I am having issues with a few things, some I can share and others just to private but I know that life isn't easy and takes a lot of effort but it sure is worth it and so is the family.
Take care Margene and have a blessed evening.
There's always something in your writing that jumps out and grabs me. This one had two things. I am 56 now and oh my, I'm not ready to leave this world just yet via heart disease or any other way. I will do whatever I can to take care of myself. And the video was awesome. My post earlier this week was about "falling" so how fitting this was for me.
I just wanted to say I just found your blog and am enjoying it. I followed. Thanks for the motivation.
Good for you on the running and basketball--I've been watching my kids this season and I want to play too! I don't want to scare anyone, so I'll probably wait til I'm down a few more pounds...

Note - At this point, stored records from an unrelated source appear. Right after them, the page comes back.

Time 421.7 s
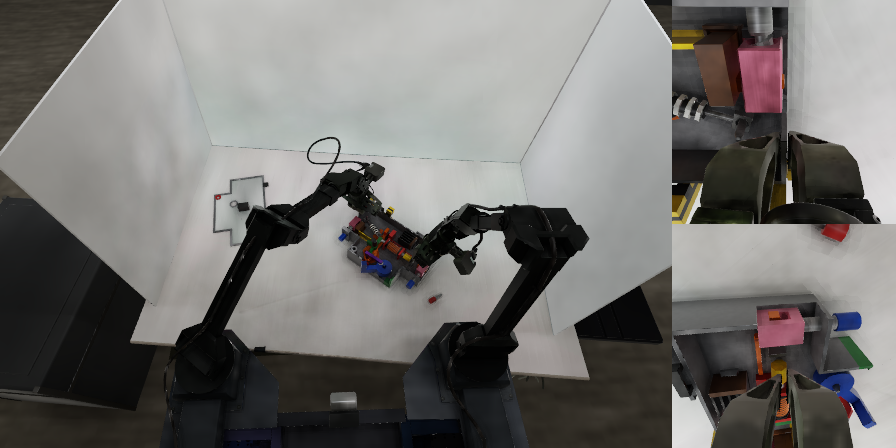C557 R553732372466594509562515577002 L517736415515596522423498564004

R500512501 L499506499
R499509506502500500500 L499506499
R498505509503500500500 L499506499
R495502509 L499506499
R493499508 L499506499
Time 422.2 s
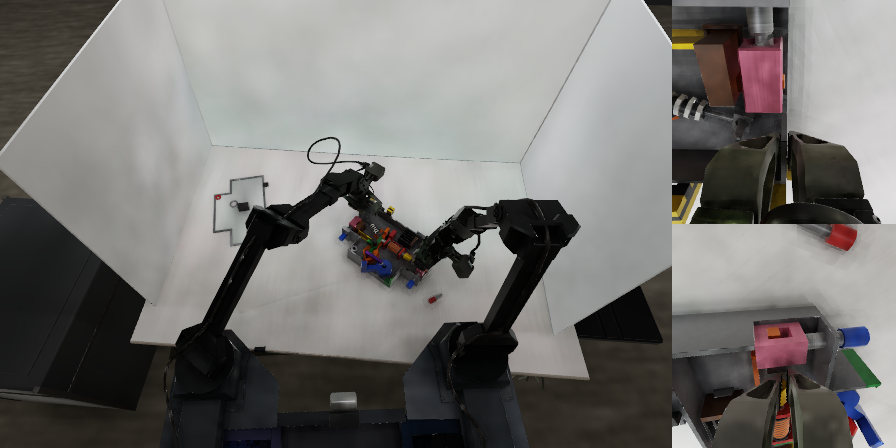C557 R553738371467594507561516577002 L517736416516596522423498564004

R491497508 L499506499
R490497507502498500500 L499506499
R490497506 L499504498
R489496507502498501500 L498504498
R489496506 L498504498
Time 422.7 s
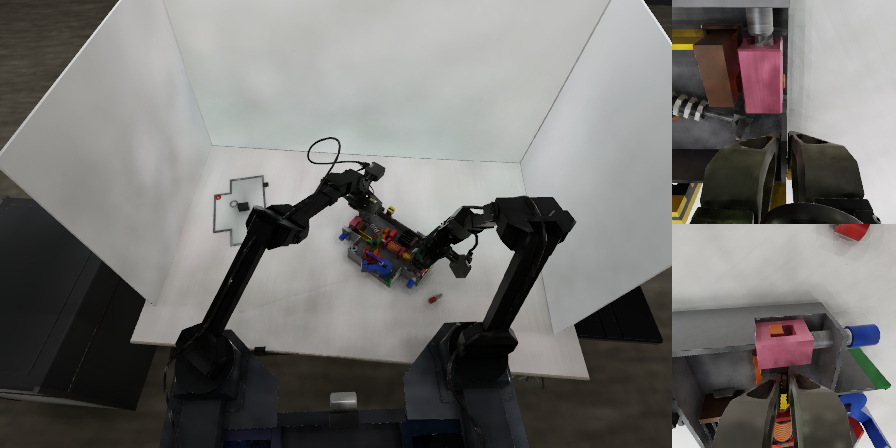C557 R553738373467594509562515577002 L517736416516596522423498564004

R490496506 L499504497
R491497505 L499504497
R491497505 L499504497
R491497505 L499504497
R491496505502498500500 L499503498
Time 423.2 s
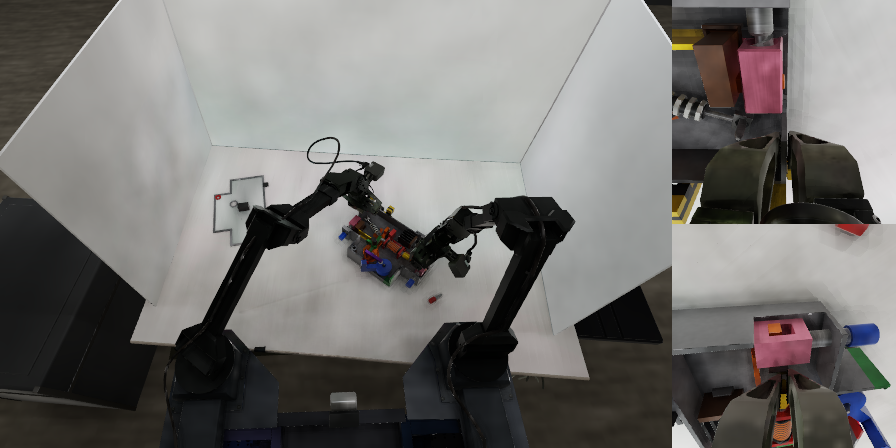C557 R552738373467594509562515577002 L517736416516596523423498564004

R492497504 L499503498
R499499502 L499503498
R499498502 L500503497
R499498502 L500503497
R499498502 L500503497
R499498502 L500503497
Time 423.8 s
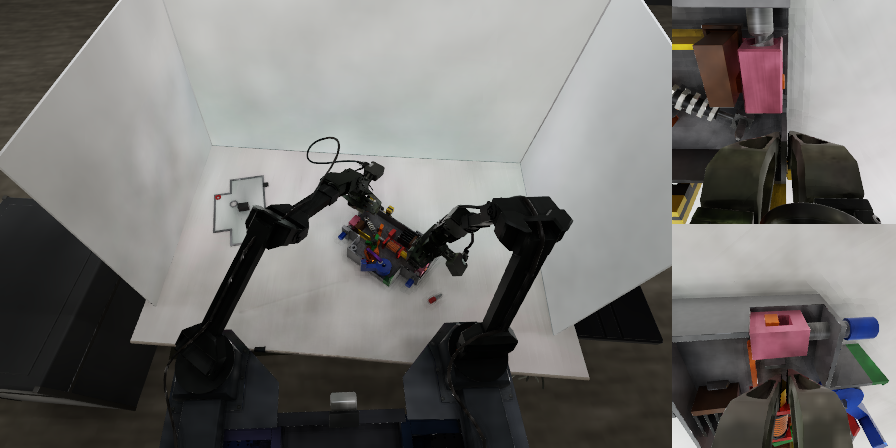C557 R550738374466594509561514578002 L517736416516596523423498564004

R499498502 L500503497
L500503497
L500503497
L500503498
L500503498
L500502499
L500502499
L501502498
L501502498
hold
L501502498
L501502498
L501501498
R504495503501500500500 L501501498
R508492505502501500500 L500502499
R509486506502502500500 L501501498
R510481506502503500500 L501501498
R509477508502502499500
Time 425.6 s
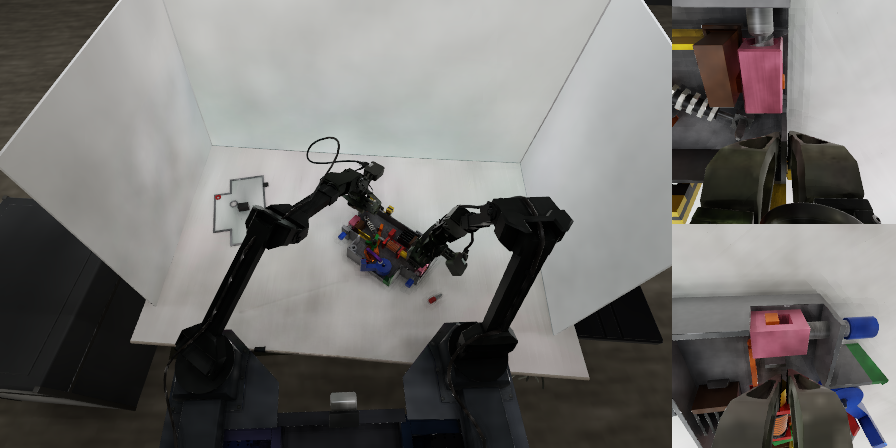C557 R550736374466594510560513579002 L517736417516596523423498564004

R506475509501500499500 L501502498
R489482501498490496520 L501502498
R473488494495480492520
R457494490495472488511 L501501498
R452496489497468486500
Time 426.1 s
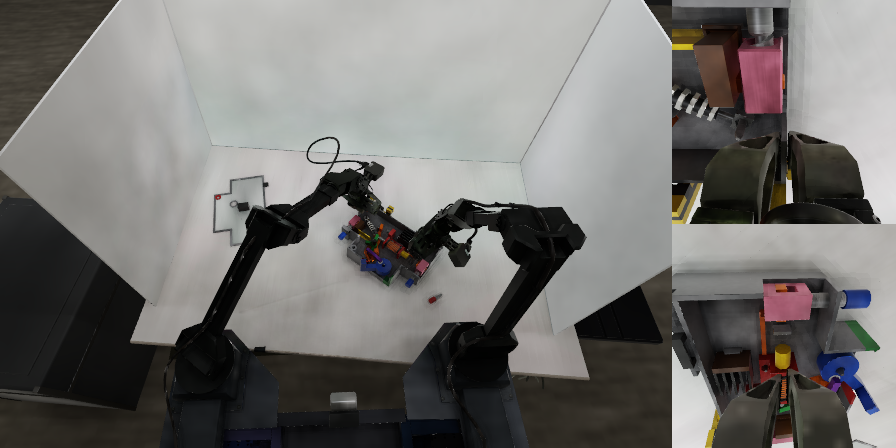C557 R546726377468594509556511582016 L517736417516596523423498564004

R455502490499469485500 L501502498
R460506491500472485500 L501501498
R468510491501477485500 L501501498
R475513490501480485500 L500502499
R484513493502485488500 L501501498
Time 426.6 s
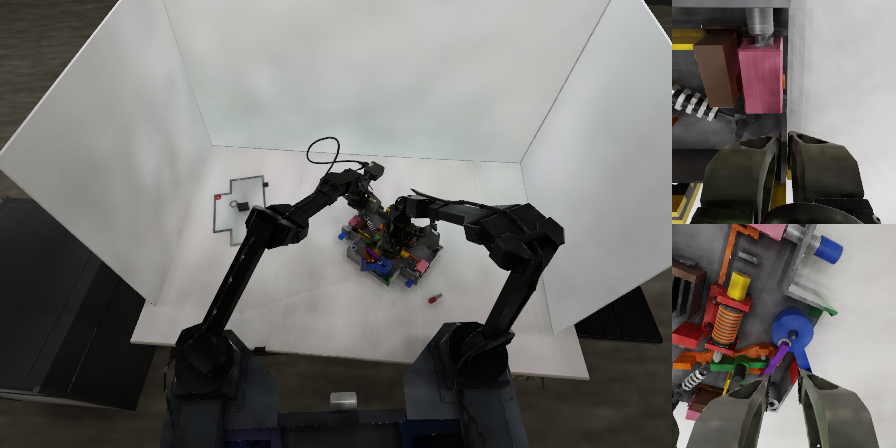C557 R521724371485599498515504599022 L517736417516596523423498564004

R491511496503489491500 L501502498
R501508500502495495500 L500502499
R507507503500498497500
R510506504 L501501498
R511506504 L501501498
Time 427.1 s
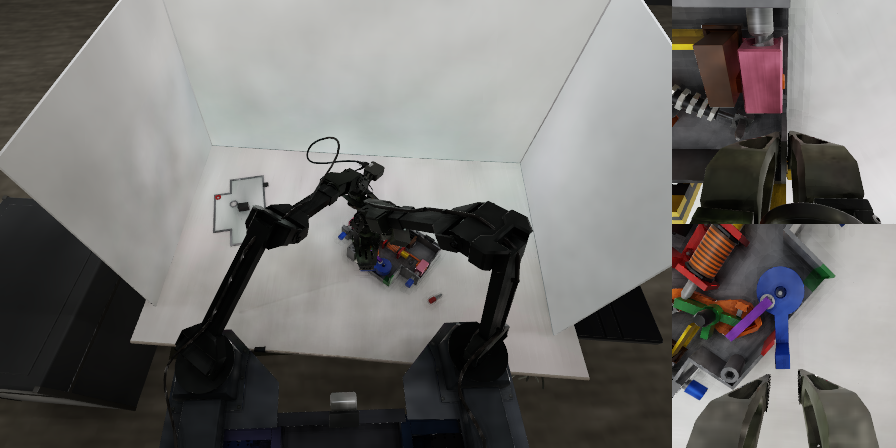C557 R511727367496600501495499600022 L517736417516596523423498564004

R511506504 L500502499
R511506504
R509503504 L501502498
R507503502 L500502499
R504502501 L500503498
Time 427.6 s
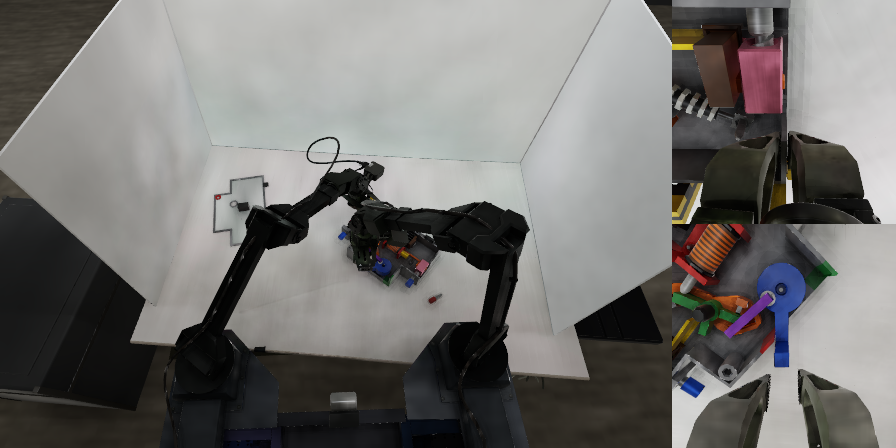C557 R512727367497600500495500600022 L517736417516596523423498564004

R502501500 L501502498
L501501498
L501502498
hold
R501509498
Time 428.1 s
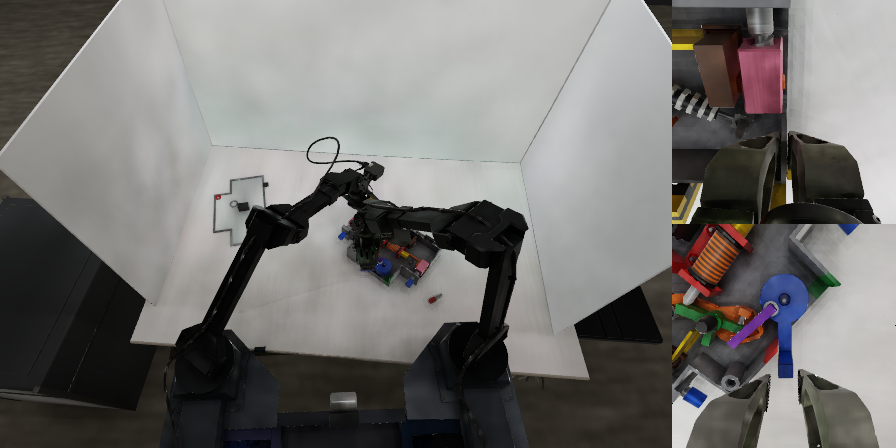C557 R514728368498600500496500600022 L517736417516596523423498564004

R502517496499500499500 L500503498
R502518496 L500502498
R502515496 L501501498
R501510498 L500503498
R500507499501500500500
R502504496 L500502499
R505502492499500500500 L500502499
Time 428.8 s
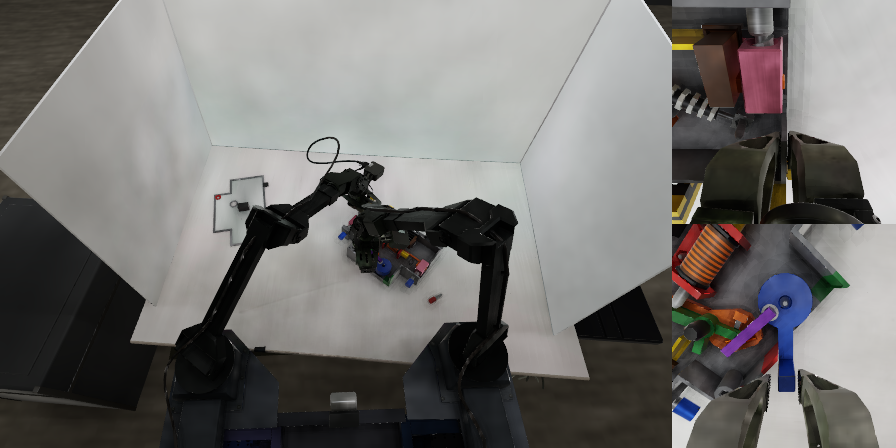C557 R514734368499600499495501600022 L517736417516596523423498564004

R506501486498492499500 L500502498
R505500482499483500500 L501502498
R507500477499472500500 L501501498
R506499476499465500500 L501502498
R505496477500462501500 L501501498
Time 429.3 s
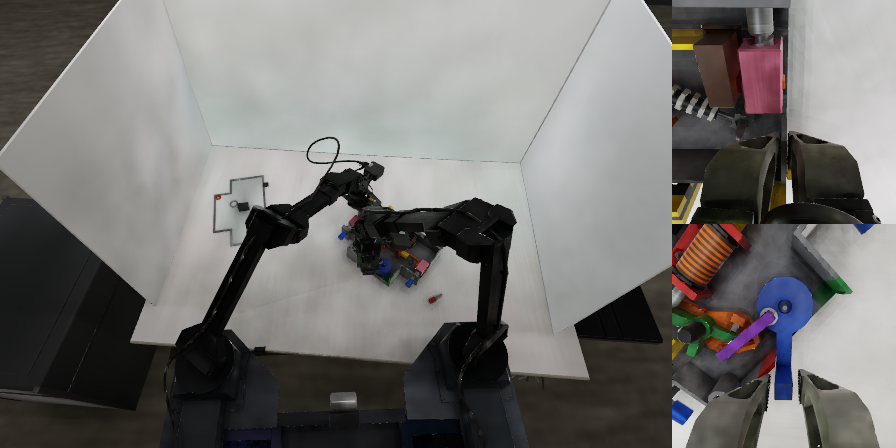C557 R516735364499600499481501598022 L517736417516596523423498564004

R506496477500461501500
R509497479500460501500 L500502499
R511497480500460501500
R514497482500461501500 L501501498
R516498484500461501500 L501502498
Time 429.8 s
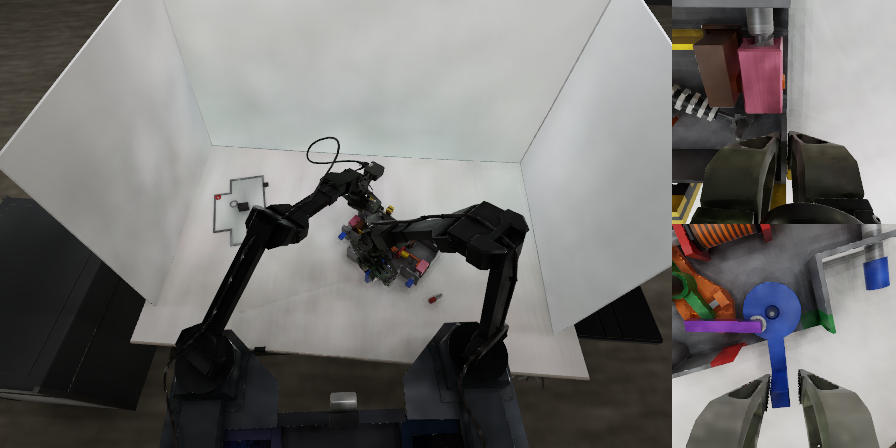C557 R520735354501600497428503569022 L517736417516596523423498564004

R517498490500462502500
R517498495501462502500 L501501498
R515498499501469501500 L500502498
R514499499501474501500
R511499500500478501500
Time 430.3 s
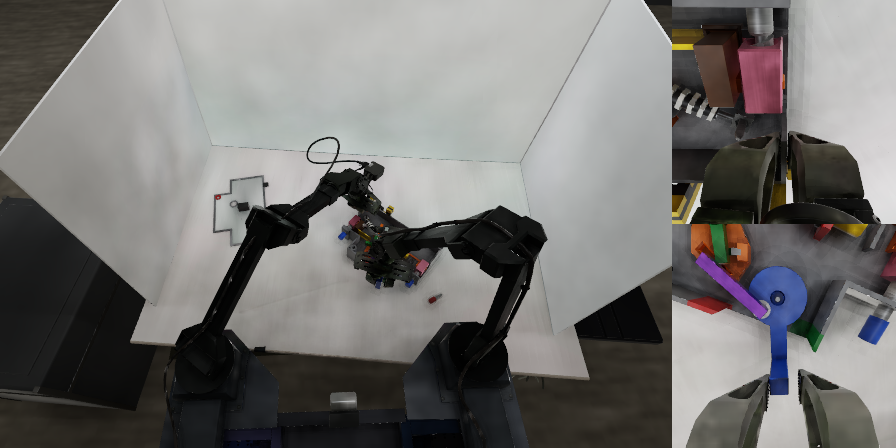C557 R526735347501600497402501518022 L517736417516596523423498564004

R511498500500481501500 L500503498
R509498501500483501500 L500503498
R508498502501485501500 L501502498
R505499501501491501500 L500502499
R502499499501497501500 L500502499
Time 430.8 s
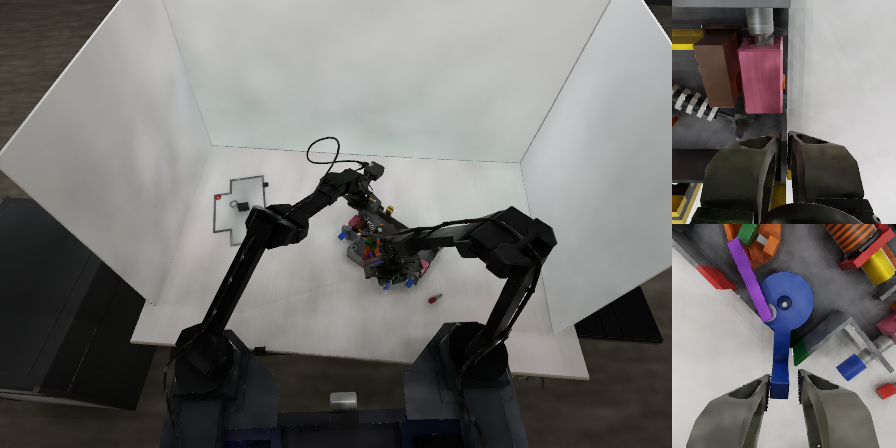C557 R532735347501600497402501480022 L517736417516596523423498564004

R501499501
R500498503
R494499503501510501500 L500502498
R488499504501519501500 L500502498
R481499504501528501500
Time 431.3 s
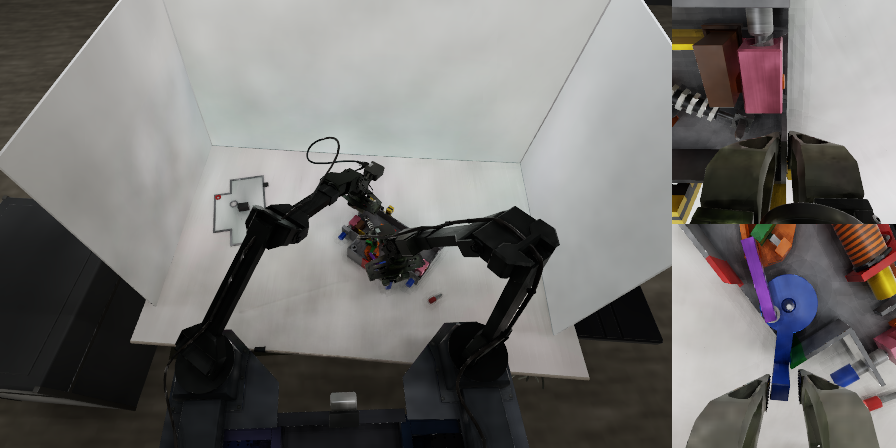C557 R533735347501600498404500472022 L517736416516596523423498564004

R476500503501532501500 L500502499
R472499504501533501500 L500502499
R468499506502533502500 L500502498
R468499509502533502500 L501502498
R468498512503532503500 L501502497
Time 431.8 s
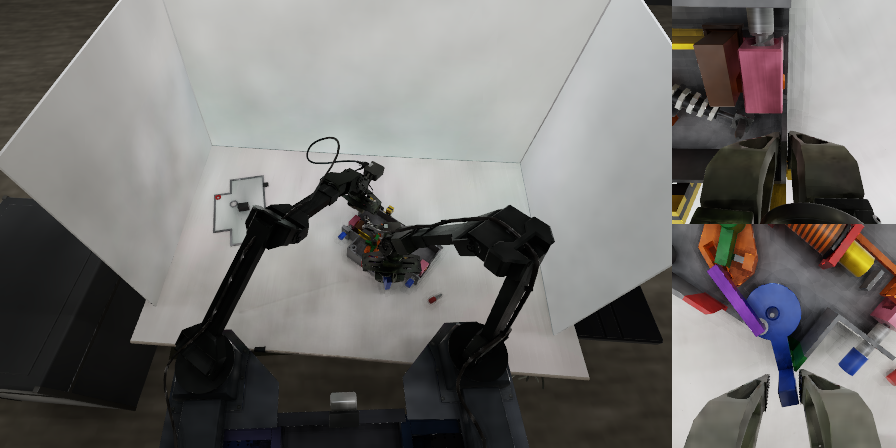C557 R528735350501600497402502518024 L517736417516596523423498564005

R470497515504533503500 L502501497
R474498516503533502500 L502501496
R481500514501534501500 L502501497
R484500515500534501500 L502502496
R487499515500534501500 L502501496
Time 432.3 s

I totally understand on the friend thing. We move every 3 or so years from post to post, and sometimes you strike it rich and sometimes you strike out. This post hasn't yielded too many close friends, despite many attempts. My first post I had lots of confidants. I really miss having a close girlfriend to share with. We have to keep trying!! Take care!
Just stopped by to see what's new. How's the running going? How did the new shoe work out? Any new recipes to share. Is it spring yet? I'm wishing it would be but winter hasn't been bad, just time for some warmth.
Take care Margene and have a blessed day!